En découle un enjeu géopolitique majeur. L’OPEP dispose de 77% des réserves mondiales et fait l’objet de toutes les convoitises. Cette offre concentrée (40 % de la production mondiale) confère à la région proche-orientale une profondeur stratégique. Du côté de la demande, 20% de la population mondiale, essentiellement dans les pays industrialisés, consomme 60% de l’énergie produite. Mais l’intégration de milliards de consommateurs chinois, indiens, brésiliens, indonésiens bouleverse le marché : le prix du baril a été multiplié par 4 depuis 2003 avec une bulle à 140$ le baril en 2008, pénalisant les consommateurs et renchérissant le coût des importations. Peu substituable (les énergies renouvelables ne représentent que 3% de la production mondiale), le pétrole a ainsi favorisé la crise de la dette des pays industrialisés et renforcé les réserves financières des pays exportateurs (d’où les investissements qataris dans le sport). Une seule incertitude (crise de la dette européenne, printemps arabe, élection iranienne), et les mondes interconnectés tremblent.
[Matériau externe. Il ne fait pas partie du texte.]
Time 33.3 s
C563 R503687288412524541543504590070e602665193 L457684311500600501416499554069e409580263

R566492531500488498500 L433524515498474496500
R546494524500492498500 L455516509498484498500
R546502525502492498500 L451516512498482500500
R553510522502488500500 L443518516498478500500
Pour sortir de l’ornière, certains pays se lancèrent dans l’aventure charbonnière (Chine, Allemagne, Etats-Unis), d’autres dans les énergies renouvelables (Scandinavie, Allemagne, Brésil, Canada). Les USA choisirent une voie complémentaire : le gaz de schiste. Les lourds investissements initiaux légitimés par la hausse des prix du pétrole permettront, selon le dernier rapport de l’AIE, aux USA de produire 12.8 millions de baril par jour, soit devenir le premier producteur de pétrole au monde devant l’Arabie Saoudite en 2018. Ils n’importeront ainsi plus que 35% de leurs besoins, contre 51% en 2012. Les flux se détourneraient alors vers l’Asie, phénomène amplifié à la fois par un changement brutal de l’offre et par une érosion de la demande des pays de l’OCDE tournée vers des produits économes en énergie. Ainsi, pour la première fois de l’histoire, le reste du monde supplantera les pays de l’OCDE en termes de demande de brut, pesant pour plus de 54% en 2018.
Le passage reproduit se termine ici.